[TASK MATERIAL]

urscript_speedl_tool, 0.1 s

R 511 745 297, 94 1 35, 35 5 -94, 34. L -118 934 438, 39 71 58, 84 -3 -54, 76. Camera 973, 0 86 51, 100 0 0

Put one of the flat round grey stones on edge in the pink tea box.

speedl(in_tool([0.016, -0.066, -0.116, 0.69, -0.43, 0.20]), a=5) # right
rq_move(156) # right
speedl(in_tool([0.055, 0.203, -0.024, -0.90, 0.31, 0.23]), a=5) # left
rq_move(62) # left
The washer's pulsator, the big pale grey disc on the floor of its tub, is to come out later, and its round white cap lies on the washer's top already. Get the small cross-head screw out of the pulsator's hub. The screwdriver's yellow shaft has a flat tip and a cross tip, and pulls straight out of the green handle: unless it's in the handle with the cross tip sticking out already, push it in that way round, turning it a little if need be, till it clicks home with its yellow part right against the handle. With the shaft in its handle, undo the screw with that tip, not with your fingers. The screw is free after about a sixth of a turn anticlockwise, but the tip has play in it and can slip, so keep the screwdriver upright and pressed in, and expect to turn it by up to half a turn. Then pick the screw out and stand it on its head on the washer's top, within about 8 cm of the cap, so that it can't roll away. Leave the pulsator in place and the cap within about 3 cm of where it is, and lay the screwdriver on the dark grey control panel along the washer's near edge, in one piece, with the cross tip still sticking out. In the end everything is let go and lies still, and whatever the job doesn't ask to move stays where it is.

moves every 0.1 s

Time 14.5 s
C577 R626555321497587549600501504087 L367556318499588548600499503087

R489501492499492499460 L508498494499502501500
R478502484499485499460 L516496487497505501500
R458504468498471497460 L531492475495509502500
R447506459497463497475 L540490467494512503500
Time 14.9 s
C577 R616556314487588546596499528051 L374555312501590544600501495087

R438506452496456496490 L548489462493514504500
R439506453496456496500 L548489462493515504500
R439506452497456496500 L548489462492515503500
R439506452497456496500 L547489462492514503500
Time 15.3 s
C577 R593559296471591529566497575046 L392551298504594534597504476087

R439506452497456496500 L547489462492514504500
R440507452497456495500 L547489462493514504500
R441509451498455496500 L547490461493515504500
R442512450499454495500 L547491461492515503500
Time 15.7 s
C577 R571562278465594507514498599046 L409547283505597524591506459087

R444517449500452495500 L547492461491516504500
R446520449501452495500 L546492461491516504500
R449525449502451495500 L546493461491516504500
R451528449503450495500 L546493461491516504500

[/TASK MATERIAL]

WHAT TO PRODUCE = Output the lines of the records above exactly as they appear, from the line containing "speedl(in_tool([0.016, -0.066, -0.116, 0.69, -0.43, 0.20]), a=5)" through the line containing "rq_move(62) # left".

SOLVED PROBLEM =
speedl(in_tool([0.016, -0.066, -0.116, 0.69, -0.43, 0.20]), a=5) # right
rq_move(156) # right
speedl(in_tool([0.055, 0.203, -0.024, -0.90, 0.31, 0.23]), a=5) # left
rq_move(62) # left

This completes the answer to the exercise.